If some kid walks up to me one day and tells me that the reason behind his love for Singapore is the damn meepok, I think Singapore will really be spiritually doomed, or maybe doomed to drown in a black hole of stupidity, but by then, Singapore’s economy will probably be bringing in the riches.
Our society increasingly thrives on stupidity after all, following whatever we’re told.
So it won’t matter if the whole of Singapore is merely doing the work because of the meepok, as long as our society’s thriving, who gives a shit right?
Sure, when we were in New Zealand and stuffing our faces with sandwiches and burgers all week, we began to miss Char Kway Teow a lot.
But should that be the reason why I love Singapore?

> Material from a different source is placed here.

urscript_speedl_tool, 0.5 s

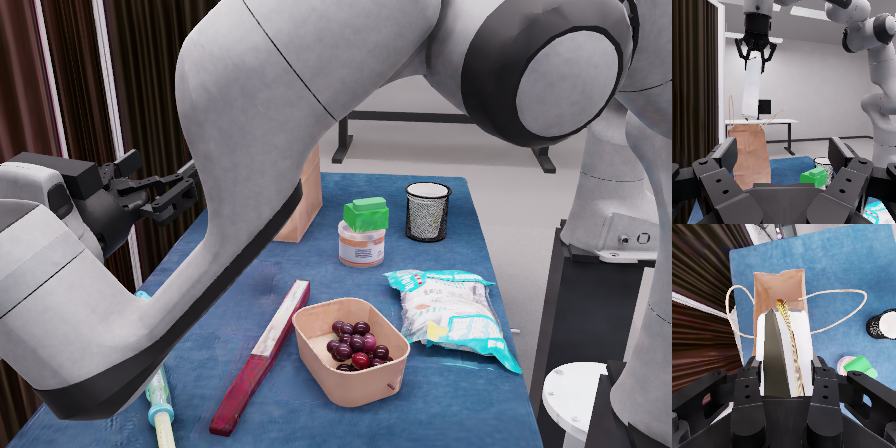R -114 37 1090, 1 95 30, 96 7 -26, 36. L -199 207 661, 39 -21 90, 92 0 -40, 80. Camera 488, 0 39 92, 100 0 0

I’m only missing the Char Kway Teow after all. If I could get Char Kway Teow in New Zealand, I wouldn’t have mind living there forever. Good lord.
I’d rather live in somewhere where it’s dirty, deprived from Char Kway Teow and East Coast Park but isn’t leaning towards Socialism and isn’t on the verge of evolving into some utopian society. Let’s all migrate to New Zealand [it's pretty clean over there too!]
Argh I’m digressing.
Back to teachers.
They’re doing all this crap to protect us from the law, or so they claim.
Can’t they realise that with every step taken forward economically, we’re stepping one step backwards spiritually?
We just have to stop being so damn anal. Their excuse of arresting those men for blogging racist comments is the 1964 racial riots. This is 2006, and I’m sure with all the racial harmony themes they throw at us for the past 41 years, we’re not going to reanact another riot. But fine, whatever.
Only fools will follow the herd and allow an impersonal entity to dictate to them.
So my complaints about teachers will not stop. Losers.
I guess it’s not mystery as to why Singapore is placed only one rank below the Middle East for freedom of speech.